La Camera, Premesso che:
in sede di esame il disegno di legge recante “Bilancio di previsione dello Stato per l’anno finanziario 2018 e bilancio pluriennale per il triennio 2018-2020”;
l’art.1, comma 39-bis e 39-ter, del disegno di legge in esame, modificano la disciplina dell’imposta di consumo sui prodotti succedanei dei prodotti da fumo contenuta nel TUA – Testo unico accise. Qui non viene prevista la revisione fiscale del comparto delle sigarette elettroniche;
l’articolo 62-quater, comma 1-bis, del decreto legislativo 26 ottobre 1995, n. 504, e successive modificazioni, prevede che sui prodotti da inalazione senza combustione costituiti da sostanze liquide, contenenti o meno nicotina, esclusi quelli autorizzati all’immissione in commercio come medicinali ai sensi del decreto legislativo 24 aprile 2006, n. 219, e successive modificazioni, l’imposta di consumo è pari a € 0,3933 il millilitro più iva.
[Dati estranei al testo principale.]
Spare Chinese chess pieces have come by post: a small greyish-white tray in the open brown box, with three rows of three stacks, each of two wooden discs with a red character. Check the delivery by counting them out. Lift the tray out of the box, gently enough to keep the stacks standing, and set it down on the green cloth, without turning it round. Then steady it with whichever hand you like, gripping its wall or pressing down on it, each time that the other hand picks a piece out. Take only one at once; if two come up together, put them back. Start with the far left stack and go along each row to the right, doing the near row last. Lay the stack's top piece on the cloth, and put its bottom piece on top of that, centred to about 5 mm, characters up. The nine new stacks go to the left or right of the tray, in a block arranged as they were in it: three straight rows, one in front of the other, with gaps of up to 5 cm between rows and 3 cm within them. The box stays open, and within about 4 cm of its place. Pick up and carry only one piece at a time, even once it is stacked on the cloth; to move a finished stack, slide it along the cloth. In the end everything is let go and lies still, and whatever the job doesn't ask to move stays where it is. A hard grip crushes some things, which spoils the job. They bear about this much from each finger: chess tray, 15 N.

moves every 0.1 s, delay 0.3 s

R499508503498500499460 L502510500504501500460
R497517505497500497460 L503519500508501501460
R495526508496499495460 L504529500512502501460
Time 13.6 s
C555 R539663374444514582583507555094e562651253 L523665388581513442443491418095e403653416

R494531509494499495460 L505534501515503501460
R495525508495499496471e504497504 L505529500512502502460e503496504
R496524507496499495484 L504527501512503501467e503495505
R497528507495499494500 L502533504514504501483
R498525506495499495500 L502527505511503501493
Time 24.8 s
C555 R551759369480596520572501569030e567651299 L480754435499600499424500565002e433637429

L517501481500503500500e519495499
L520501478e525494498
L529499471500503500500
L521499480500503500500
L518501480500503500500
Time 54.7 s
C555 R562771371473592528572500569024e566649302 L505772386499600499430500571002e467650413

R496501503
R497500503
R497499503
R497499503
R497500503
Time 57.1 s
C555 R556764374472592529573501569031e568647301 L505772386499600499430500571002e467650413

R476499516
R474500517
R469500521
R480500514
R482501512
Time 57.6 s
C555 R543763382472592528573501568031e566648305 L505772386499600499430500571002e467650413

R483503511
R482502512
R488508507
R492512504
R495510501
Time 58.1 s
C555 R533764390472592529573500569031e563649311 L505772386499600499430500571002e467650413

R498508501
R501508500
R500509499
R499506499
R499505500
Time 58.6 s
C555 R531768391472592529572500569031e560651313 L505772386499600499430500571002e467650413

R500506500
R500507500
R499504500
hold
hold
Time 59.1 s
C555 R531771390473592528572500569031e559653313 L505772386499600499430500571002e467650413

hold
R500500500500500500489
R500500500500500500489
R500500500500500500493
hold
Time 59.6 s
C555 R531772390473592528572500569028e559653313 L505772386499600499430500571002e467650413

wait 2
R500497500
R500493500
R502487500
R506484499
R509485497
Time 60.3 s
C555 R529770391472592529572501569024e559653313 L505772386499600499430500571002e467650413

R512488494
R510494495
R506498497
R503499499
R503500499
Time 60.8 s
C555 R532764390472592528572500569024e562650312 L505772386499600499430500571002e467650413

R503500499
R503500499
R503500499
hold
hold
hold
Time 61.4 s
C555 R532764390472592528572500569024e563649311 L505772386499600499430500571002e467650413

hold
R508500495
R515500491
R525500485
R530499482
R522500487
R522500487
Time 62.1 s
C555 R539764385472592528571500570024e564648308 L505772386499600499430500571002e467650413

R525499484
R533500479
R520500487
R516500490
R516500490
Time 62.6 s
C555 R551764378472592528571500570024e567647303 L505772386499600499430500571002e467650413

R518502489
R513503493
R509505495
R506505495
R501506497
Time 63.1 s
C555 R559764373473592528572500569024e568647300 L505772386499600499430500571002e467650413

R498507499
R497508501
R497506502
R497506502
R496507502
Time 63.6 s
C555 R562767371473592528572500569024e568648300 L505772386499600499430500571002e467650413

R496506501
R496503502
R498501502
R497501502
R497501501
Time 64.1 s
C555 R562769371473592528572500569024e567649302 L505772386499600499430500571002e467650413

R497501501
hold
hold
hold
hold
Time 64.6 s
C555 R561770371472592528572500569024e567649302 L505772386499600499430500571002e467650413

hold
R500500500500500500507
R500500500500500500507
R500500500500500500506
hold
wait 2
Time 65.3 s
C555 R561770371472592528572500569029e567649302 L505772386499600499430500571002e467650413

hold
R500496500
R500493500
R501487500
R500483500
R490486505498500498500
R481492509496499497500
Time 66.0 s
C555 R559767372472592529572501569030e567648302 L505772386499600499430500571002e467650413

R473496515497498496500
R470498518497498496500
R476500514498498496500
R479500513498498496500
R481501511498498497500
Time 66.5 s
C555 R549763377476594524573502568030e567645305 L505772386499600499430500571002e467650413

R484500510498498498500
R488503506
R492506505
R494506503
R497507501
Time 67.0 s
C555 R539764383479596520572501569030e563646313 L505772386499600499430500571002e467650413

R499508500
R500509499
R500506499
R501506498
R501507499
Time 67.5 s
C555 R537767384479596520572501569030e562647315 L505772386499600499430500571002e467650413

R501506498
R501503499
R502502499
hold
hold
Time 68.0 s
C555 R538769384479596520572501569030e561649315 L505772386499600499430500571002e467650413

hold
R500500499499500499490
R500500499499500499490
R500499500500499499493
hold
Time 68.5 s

Il che vuol dire che ogni flacone in commercio da 10 millilitri ha una tassa pari a 5 euro iva inclusa;
è scientificamente provato che il fumo di sigaretta tradizionale è cancerogeno, mentre a differenza dell’utilizzo di tabacco da fumo, il procedimento fisico col quale avviene la somministrazione del liquido contenente nicotina attraverso la sigaretta elettronica non è combustione, bensì vaporizzazione che a differenza della combustione, non genera sostanze cancerogene;
oncologi di fama mondiale, come il compianto Veronesi e Tirelli, hanno più volte dichiarato di considerare le sigarette elettroniche un importante strumento di prevenzione e tutela dei danni da tabagismo. In Italia, infatti, l’80% dei 70mila decessi annui da fumo sarebbe dovuto non alla nicotina ma ad inalazione di catrame, particelle e gas tossici che non sono presenti nelle sigarette elettroniche;
il 10,7 per cento degli utenti di sigaretta elettronica (che in totale sono stimati in 2.5 milioni) hanno totalmente smesso di fumare, con un miglioramento della salute pubblica ed un calo dei costi di cura per malattie derivanti dal fumo fino ad euro 227.375.000 all’anno, come da dati risultanti dall’Istituto Superiore di Sanità;
secondo il rapporto condotto nel Regno Unito per conto di Public Health England, l’autorità sanitaria inglese, le sigarette elettroniche sono per il 95% meno dannose rispetto a quelle convenzionali e c’è comunque ampio consenso all’interno della comunità scientifica sul fatto che il vapore elettronico sia significativamente meno dannoso del fumo di tabacco. Pertanto le sigarette elettroniche potrebbero svolgere un ruolo importante nel raggiungere uno degli obiettivi delle Nazioni Unite per il 2025: ridurre del 30% il numero di fumatori e le morti per cancro e tumori”;
il mercato delle sigarette elettroniche e dei liquidi contenenti nicotina da esse vaporizzato, che, ad oggi, conta un fatturato di produzione di liquidi medio di euro 106 milioni, un fatturato di distribuzione di liquidi e sigarette elettroniche medio di euro 321,135 milioni, con 3.700 – 4.700 distributori per un totale stimato di 4.050 – 6.400 lavoratori;
si impegna il Governo a:
a monitorare gli effetti applicativi della disciplina in esame relativi al settore della sigaretta elettronica e a valutare l’opportunità, al fine di  salvaguardare la salute dei cittadini, posti di lavoro e un settore dell’economia in crescita,  di prevedere una diminuzione del 50%  dell’accisa  sui liquidi da inalazione.